The Johns Hopkins Gazette: February 8, 1999
Feb. 8, 1999
VOL. 28, NO. 21

  

In Brief

Johns Hopkins Gazette Online Edition

National conference set on African Americans and AIDS

The 1999 National Conference on AIDS and African Americans, co-sponsored by the School of Medicine and the first gathering of its kind, will be held Feb. 25 and 26 at the Renaissance Washington D.C. Hotel. Six hundred physicians and public health professionals will hear about goals for, and obstacles to, dealing with the AIDS epidemic in America's African American communities.

Secretary of Health and Human Services Donna Shalala and Surgeon General David Satcher are scheduled to open the conference, which will pull together the latest research on clinical management, epidemiology and social and policy issues.

Among the Hopkins faculty presenting research will be John G. Bartlett and Joel E. Gallant, who will speak about cutting-edge therapeutic strategies; Jonathan Zenilman, who will cover the connection between HIV and other sexually transmitted diseases; and Glenn Treisman, an expert in delivering psychiatric care to HIV-infected patients.

The conference, whose other sponsors include the U.S. Department of Health and Human Services and Bristol-Myers Squibb, quickly sold out all 600 spots but can be seen and heard on the Internet at http://www.hopkins-aids.edu.


APL proposal selected by NASA for feasibility study

The Auroral Multiscale Midex Mission, a proposal submitted by a team of institutions led by the Applied Physics Laboratory, has been selected as one of five candidates for NASA's medium-class Explorer Program, which is designed for physics and astronomy missions in support of NASA's Office of Space Science themes. APL will now receive $350,000 to conduct a four-month implementation feasibility study, which will be presented to NASA in June.

AMM will study the interaction between Earth's atmosphere and its nearby space environment. The mission would involve the placing of a closely spaced formation of four identical satellites into a near-polar orbit, enabling more accurate measurements of electric currents, auroral features and other aspects of the interaction.

"Our goal is to achieve comprehensive understanding of how the Earth's space environment--the magnetosphere--interacts electrically with the Earth's upper atmosphere and ionosphere to generate the beautifully complex northern and southern auroral lights," explains Barry H. Mauk, the project leader at APL and a magnetospheric physicist. "Our multiple-satellite, formation-flying approach would provide, for the first time, the tools needed to understand how the magnetosphere generates the electrical currents, how those currents are modified and channeled to the polar regions of the Earth's upper atmosphere and what the consequences are to the atmosphere and space. These processes are fundamental to many planetary and astrophysical environments and have practical consequences for large-scale ground and space-based engineering infrastructures on Earth, such as those concerned with power distribution, communications and navigation."

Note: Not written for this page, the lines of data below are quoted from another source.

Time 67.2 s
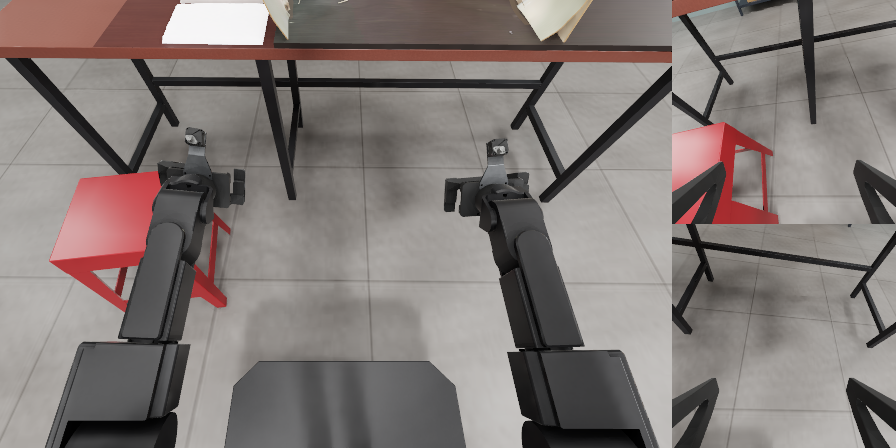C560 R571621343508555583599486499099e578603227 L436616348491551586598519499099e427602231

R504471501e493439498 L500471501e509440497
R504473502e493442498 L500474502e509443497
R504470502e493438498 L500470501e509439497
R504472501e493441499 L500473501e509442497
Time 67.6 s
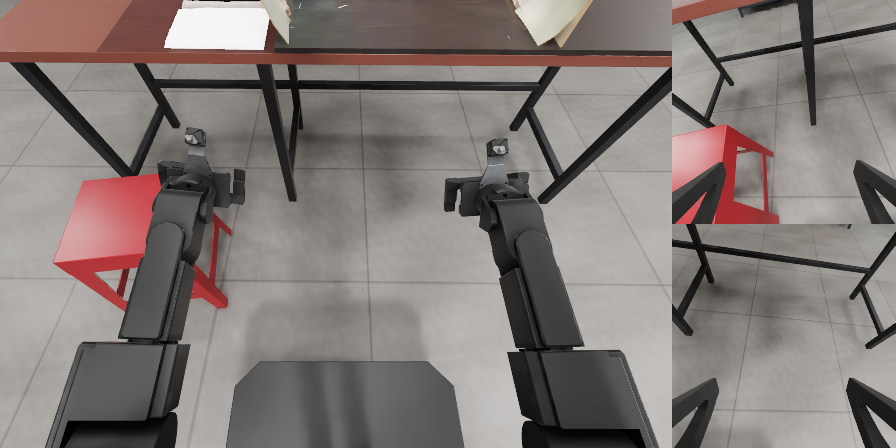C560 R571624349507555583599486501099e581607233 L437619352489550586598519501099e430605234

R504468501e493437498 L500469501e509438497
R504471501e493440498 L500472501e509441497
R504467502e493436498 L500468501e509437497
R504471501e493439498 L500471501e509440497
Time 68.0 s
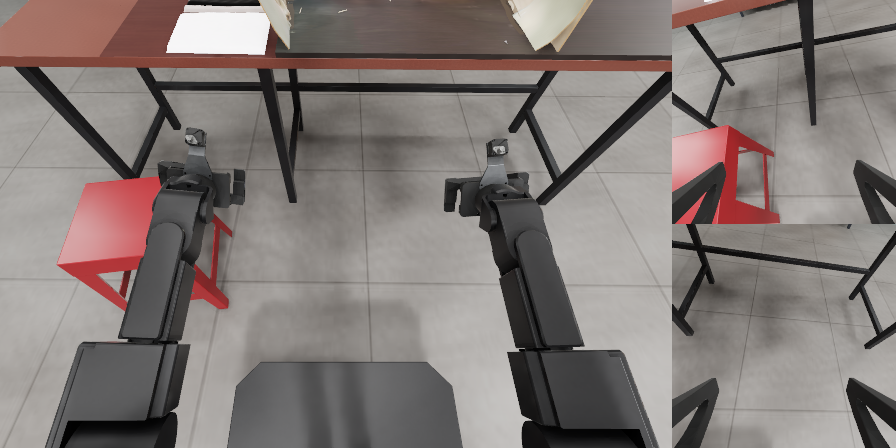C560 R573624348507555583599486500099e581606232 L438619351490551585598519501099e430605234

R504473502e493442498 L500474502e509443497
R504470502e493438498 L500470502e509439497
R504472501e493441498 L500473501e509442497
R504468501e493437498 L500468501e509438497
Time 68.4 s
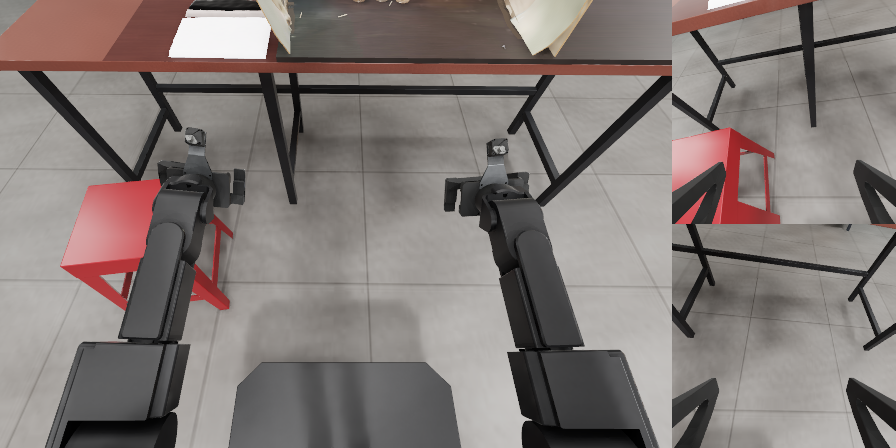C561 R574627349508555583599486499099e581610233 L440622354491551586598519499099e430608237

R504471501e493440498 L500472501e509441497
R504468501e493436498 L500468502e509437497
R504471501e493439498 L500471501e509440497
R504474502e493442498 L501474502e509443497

After its review of the feasibility studies, NASA will select two of the five mission proposals for full development as the third and fourth MIDEX flights. The selection is expected in September.


Appearance by Tony winner Julie Taymor is postponed

Because of the demands of her new feature film, Titus, to be released next year, Julie Taymor, the Tony Award-winning director/designer of the Broadway hit The Lion King, has postponed her presentation "Playing With Fire: The Art of Julie Taymor," originally scheduled for Saturday, March 6, in Shriver Hall. The new date will be announced. For more information about tickets, call 410-516-7157.

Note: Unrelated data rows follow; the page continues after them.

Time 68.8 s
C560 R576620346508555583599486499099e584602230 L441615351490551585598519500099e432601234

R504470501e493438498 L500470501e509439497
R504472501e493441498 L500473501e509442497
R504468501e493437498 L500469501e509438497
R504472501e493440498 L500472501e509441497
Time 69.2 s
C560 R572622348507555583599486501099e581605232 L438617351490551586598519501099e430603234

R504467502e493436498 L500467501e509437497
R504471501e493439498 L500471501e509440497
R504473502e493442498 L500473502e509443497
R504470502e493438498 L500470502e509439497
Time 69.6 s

Odyssey goes behind the scenes of upcoming Peabody opera

On the eve of Peabody's Feb. 25 world premiere of Where Angels Fear to Tread, a new three-act opera based on the novel by E.M. Forster, the School of Continuing Studies' Odyssey Program is giving a behind-the-scenes look at the performance. The lecture will be from 7:30 to 9 p.m. on Feb. 10 at Shaffer Hall, Homewood.

The program is intended for those who wish to know how an opera gets written, how a libretto differs from the book on which it is based and just what goes into staging an opera. On hand will be librettist Royer Brunyate, composer Mark Lanz Weiser, Peabody faculty members and performers.